Cloudflare had changed its policies since kicked off 8chan, they explained, because they had “concluded that the power to terminate security services for the sites was not a power Cloudflare should hold … Just as the telephone company doesn’t terminate your line if you say awful, racist, bigoted things, we have concluded in consultation with politicians, policy makers, and experts that turning off security services because we think what you publish is despicable is the wrong policy.” Cloudflare will follow legal requirements for termination of services, the pair wrote, but will go no further. “If that content is harmful, the right place to restrict it is legislatively.”
That policy lasted four days. All Kiwi Farms had to do, Cloudflare implied, was behave enough that it wasn’t literally illegal to provide services to. And yet, as the pressure on the site rose, its users responded in kind. Their targets spread from Sorrenti to others posting in support of her campaign; then to former Cloudflare customers who had quit the company over the issue; then to current Cloudflare customers who had posted their unease at the company’s stance.
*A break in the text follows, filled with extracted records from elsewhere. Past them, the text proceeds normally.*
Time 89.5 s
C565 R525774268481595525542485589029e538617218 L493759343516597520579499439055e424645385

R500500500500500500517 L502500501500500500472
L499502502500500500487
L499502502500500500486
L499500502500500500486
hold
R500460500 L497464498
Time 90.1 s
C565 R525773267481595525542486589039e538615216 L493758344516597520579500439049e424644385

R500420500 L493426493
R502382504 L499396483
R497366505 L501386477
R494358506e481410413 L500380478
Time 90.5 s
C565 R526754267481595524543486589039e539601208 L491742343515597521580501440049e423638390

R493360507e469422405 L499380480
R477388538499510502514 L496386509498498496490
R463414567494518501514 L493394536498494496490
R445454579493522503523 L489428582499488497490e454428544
On 3 September, the company took action. “We have blocked Kiwi Farms,” Prince said. “This is an extraordinary decision for us to make and, given Cloudflare’s role as an internet infrastructure provider, a dangerous one that we are not comfortable with. However, the rhetoric on the Kiwi Farms site and specific, targeted threats have escalated over the last 48 hours to the point that we believe there is an unprecedented emergency and immediate threat to human life unlike we have previously seen from Kiwi Farms or any other customer before.”
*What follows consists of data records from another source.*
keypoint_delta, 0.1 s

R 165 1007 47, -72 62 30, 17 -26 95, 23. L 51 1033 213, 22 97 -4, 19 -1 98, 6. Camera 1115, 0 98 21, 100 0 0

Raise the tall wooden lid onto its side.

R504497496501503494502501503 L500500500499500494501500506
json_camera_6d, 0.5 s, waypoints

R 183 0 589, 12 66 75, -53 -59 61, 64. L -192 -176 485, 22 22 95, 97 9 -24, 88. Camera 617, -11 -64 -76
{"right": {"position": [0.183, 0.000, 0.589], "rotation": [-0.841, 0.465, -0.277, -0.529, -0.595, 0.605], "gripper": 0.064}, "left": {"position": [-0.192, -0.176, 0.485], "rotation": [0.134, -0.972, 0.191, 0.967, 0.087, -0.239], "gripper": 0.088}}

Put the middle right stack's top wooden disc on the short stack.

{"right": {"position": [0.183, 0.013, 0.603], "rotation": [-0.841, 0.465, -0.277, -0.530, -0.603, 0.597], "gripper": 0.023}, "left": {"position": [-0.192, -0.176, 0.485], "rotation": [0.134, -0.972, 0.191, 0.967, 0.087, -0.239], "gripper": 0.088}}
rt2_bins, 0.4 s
The fallout for Kiwi Farms is predictable, and will follow a similar arc of other sites in the same situation. The site has spent the last few days bouncing from provider to provider, and the critics have followed it; it signed up for Cloudflare competitor DDoS-Guard over the weekend, and was terminated “without waiting for an official notice” on Monday morning. Some users will bounce along with it, and eventually settle down in a new, smaller home, backed by a provider willing to take the heat. Others won’t. The service won’t die, just as the Daily Stormer and 8chan didn’t die, but its existence will be smaller, less influential and more technically burdensome.
But Cloudflare, and Prince, seem determined to learn different lessons. The blogpost declaring the site’s suspension warns it is “not the end”. “We are hopeful that our action today will help provoke conversations toward addressing the larger problem. And we stand ready to participate in that conversation.”
The company’s approach has differed in one way from its previous tactics in the case of 8chan and the Daily Stormer: rather than simply withdrawing its services, and allowing Kiwi Farms to survive or die without Cloudflare’s help, visitors to the site now see a page declaring the site “Blocked”, and linking to Prince’s blogpost. Kiwi Farms could remove the banner by disabling Cloudflare’s service at its end, but has yet to do so, instead registering new web addresses.
The approach serves both Kiwi Farms and Cloudflare’s ends, in presenting the issue as one of free speech and online censorship. But ultimately Cloudflare is not the internet, and criticism of it for working with violent bigots isn’t unfair. It will happen again. It always happens again. Will Cloudflare have anything new to say when it does?